Sunday, August 17, 2025

Nic Cory and Eddie Grey | The Singing Telegram / 2022

someone to watch over him

by Douglas Messerli

 

Eddie Grey (screenplay), Nic Cory and Eddie Grey (directors) The Singing Telegram / 2022 [13.30 minutes]

 

Matt (Eddie Gray), out of work, thought he would take up a pleasant “side hustle” by becoming a singing telegram boy. In the first scene he sings, replete with balloons, to a woman who, it turns out, is grieving at a wake after a funeral for her husband or current boyfriend; the message, he quickly discovers, is from her ex-boyfriend.

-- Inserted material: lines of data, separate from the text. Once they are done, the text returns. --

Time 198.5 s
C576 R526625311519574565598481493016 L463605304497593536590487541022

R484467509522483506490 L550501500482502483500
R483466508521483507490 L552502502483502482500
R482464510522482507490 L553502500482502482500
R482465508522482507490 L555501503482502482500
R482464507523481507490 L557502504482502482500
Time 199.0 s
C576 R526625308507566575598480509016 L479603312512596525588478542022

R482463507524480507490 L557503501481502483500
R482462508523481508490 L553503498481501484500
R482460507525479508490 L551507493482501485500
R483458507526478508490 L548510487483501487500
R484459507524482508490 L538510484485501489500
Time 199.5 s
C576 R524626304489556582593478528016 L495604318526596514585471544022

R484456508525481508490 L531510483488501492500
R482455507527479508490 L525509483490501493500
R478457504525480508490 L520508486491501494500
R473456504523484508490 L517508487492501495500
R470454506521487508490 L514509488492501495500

     As he complains to his lover, Daniel (Andrew Chappelle), he now sees it as a rather humiliating job.

   The second delivery we share with him is at a “digital experience marketing agency,” where an employee (perhaps the boss) (Chad Burris) explains “We create lifelong experiences that live both in the physical and virtual world.” Matt is asked to sing a birthday message to Tina in front of all the employees, which might have been fine, except that Tina is a dog:

 

                           Hello, my name is Matt

                           I’ve got a message for thee.

                           The office sent it to you via me.

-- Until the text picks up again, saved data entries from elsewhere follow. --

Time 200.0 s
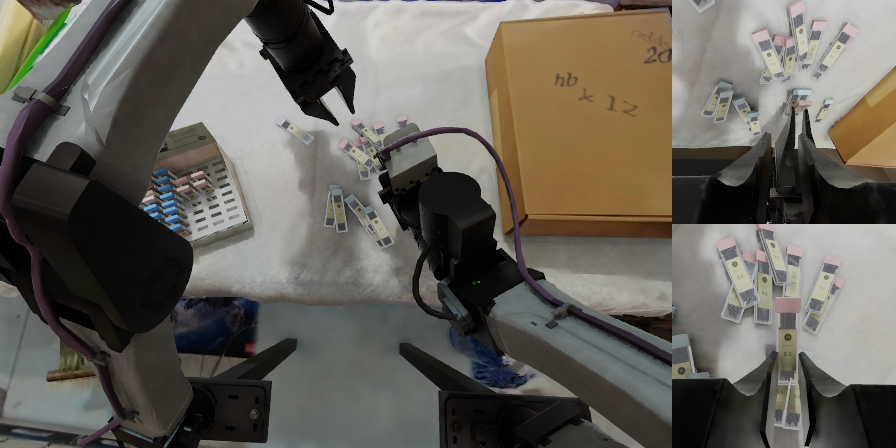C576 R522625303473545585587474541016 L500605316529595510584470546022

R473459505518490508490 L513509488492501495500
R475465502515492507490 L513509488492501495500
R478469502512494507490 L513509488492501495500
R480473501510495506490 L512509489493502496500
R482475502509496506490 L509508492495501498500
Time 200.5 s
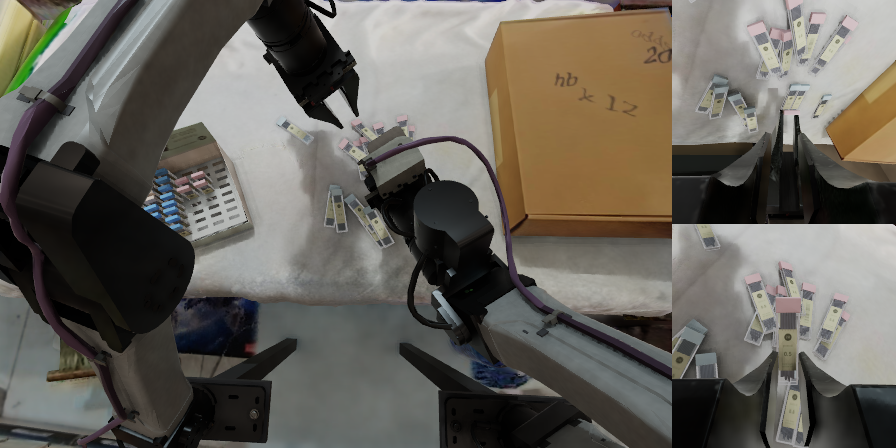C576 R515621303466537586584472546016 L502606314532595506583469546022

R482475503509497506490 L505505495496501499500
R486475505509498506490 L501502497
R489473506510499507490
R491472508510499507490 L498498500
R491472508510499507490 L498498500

                           A singing telegram, NYC.

                           (Matt claps)

                           Happy birthday dear Tina

                           The team, they all love ya.

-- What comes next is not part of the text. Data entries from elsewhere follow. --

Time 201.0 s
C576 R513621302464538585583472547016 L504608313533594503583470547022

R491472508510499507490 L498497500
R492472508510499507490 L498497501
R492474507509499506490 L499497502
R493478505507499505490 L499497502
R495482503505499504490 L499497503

                           We’re gonna have a good time

                           and make a big scena for Tina,

                           the one with the perfect demeanor.

 

    As Matt tries to tell Daniel, he’s so tired of trying to turn every negative into a positive. But Daniel’s help amounts to little more than more doubletalk: “Maybe, I don’t know, you gotta figure out a way to level up.”

    What is he talking about, Matt asks: he reads books, he meditates, he “journals” every morning for an hour.

     These are obviously two men trapped in a world that speaks a meaningless meta-language that attempts to mollify reality by a kind of current New Age gestalt. Even Matt realizes that what he does for a living is embarrassing and he has literally nothing going for him.

     That outburst however, causes the not very bright Daniel to announce that perhaps it is time for him to go stay with his parents for a little bit. He can offer his lover, apparently, nothing but meaningless patter, the kind Matt himself delivers to others every day.


     Matt’s next message is from Stephen, sung to a man and woman who in the middle of the street are engaged in a deep kissing marathon, totally oblivious of his message. We’re never told whether or not the man is Stephen.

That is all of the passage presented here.